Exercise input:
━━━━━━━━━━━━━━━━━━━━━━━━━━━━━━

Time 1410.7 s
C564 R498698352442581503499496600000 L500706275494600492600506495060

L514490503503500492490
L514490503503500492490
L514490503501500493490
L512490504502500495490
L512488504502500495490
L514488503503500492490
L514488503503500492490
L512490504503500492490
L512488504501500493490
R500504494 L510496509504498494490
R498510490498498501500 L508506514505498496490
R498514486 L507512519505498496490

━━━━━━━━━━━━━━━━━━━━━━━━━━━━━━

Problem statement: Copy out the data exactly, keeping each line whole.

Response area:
Time 1410.7 s
C564 R498698352442581503499496600000 L500706275494600492600506495060

L514490503503500492490
L514490503503500492490
L514490503501500493490
L512490504502500495490
L512488504502500495490
L514488503503500492490
L514488503503500492490
L512490504503500492490
L512488504501500493490
R500504494 L510496509504498494490
R498510490498498501500 L508506514505498496490
R498514486 L507512519505498496490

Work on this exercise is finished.